Mr. Reiner said that he was concerned about the repeal effort, but that opponents were in a weaker position than when Proposition 10 was on the ballot.

"We've fought them before,'' he said. While proceeds from the extra 50-cent tax can't be used to fight the repeal, he added, a public-awareness effort about Proposition 10, which was mandated by the law, is likely to coincide with advertisements by the opposition.

The question, Mr. Reiner said, is whether "big tobacco will throw its weight behind'' the repeal.

Policy and Entertainment

Mr. Reiner keeps daylong commission meetings moving with a blend of parliamentary procedure and a quick wit.

"I think Mr.
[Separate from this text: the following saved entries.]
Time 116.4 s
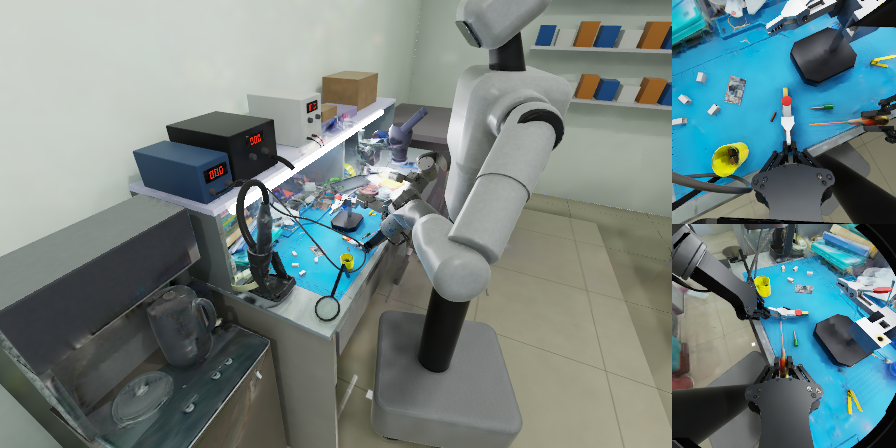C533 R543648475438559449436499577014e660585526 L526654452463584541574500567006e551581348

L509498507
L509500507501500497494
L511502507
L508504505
Reiner has more credibility than most politicians,'' said a member of the audience who addressed the commission.

"That's not saying much,'' Mr. Reiner quipped.

While becoming a public official hasn't completely kept Mr. Reiner away from his other job—as the recent release of his newest film, "The Story of Us,'' shows—Proposition 10 business now occupies about half his time.

And his devotion to children's issues hasn't knocked him out of his position as "one of the top directors in town,'' said Stephen Galloway, an executive editor at The Hollywood Reporter, a trade newspaper.

"This is a very liberal town,'' Mr. Galloway said. "If you want to join the Flat Earth Society, that's your business.''

While it may be disappointing to those who provide services to children in the state, Mr. Reiner and others say it's too soon to know just how the money will be spent—whether it will be used to supplement existing programs or start new ones. Many of the local commissions won't have their strategic plans ready until spring.

And something else could keep the counties from spending the money right away.

Because Proposition 10 is meant to discourage smoking, the revenue from tobacco sales is expected to decline over time. In fact, officials already have reported a 30 percent reduction in tobacco sales statewide since the collection of the tax began in January.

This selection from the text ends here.